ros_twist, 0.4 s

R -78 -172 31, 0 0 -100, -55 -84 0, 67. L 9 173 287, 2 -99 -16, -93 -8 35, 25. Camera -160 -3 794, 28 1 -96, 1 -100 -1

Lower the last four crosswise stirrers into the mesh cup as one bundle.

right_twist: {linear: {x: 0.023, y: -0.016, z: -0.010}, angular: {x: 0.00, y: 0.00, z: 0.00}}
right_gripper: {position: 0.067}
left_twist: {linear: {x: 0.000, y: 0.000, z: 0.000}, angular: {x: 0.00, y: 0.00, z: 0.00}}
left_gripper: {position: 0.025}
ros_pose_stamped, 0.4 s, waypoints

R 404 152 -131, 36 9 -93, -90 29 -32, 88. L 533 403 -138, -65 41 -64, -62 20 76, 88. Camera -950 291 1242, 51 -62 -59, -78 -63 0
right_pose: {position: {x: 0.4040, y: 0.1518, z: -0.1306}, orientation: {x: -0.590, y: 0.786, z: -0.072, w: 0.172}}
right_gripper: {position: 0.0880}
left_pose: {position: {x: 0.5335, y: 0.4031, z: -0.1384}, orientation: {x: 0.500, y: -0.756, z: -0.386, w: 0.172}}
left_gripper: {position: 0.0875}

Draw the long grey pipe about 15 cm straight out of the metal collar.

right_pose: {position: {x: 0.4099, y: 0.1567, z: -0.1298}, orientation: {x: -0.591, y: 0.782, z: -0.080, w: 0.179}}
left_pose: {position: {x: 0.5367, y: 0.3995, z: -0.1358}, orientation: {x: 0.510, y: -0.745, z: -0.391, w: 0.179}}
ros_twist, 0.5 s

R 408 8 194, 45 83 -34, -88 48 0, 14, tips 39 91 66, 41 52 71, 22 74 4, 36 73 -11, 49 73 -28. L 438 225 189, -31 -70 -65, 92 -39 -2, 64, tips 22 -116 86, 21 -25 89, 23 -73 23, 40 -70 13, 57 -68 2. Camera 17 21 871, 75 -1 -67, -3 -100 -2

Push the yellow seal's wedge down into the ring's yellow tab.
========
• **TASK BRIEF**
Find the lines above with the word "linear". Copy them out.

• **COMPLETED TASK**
right_twist: {linear: {x: 0.023, y: -0.016, z: -0.010}, angular: {x: 0.00, y: 0.00, z: 0.00}}
left_twist: {linear: {x: 0.000, y: 0.000, z: 0.000}, angular: {x: 0.00, y: 0.00, z: 0.00}}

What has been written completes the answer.